Imagine that you are explaining your results to a journalist. You want to provide a concrete example of the effect of public housing assistance. (5 points)
| Statistic | Value |
|---|---|
| Min. | 0.00000 |
| 1st Qu. | 23.66876 |
| Median | 29.82691 |
| Mean | 29.37035 |
| 3rd Qu. | 35.22123 |
| Max. | 60.00000 |
The average individual spends 29.37 months in public housing, while an individual in the top 25 percent (third quantile) spends 35.22 months.
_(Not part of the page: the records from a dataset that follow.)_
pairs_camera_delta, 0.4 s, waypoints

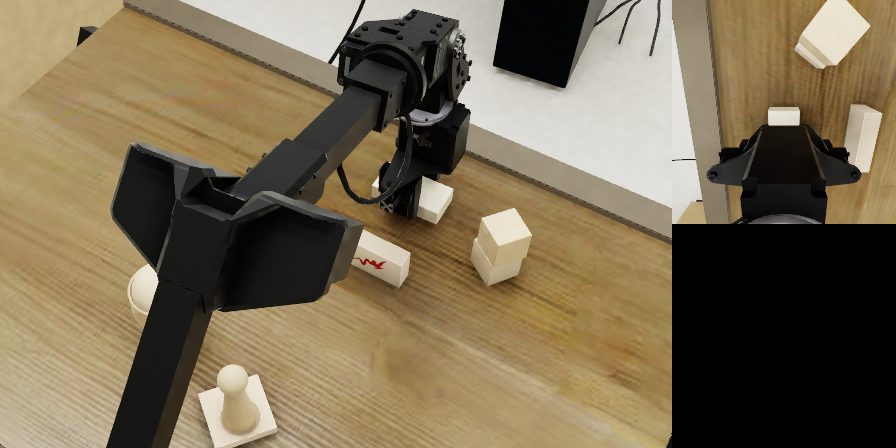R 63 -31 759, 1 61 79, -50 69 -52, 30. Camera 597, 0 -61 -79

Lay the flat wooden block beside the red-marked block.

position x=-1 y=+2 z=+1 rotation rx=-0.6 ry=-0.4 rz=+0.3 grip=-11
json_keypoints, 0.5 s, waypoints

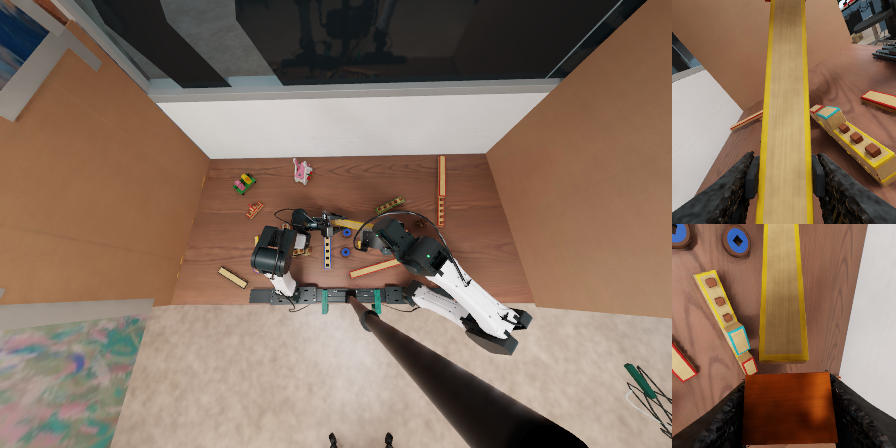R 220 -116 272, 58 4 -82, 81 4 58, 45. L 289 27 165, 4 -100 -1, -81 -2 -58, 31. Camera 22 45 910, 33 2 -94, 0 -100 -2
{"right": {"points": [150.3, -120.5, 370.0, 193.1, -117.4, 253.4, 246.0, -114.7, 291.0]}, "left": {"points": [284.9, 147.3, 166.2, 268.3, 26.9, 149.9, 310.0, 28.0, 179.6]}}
# Coefficients from the IV model
coefficients <- second_stage_model$coefficients
# PublicHousing values
public_housing_avg <- 29.37
public_housing_top_25 <- 35.22
# Demographics
white <- 0
diploma <- 2
age_35 <- 35
single <- 0
# Health status for average individual
health_status_avg <- coefficients["(Intercept)"] + coefficients["phat_Waiting"] * public_housing_avg + coefficients["Education"] * diploma + coefficients["Age"] * age_35
# Health status for top-25 percent individual
health_status_top_25 <- coefficients["(Intercept)"] + coefficients["phat_Waiting"] * public_housing_top_25 + coefficients["Education"] * diploma + coefficients["Age"] * age_35
# Difference in health status
diff_health_status <- health_status_top_25 - health_status_avg
# Savings
savings <- diff_health_status * 1200
savings## (Intercept)
## 1428.045
Savings = $1,428.045
Will the omitted variable be correlated with the residual of stage 1? Will it be correlated with the predicted values of X1? (5 points)
No correlation with the predicted value.
Strong correlation with the residuals.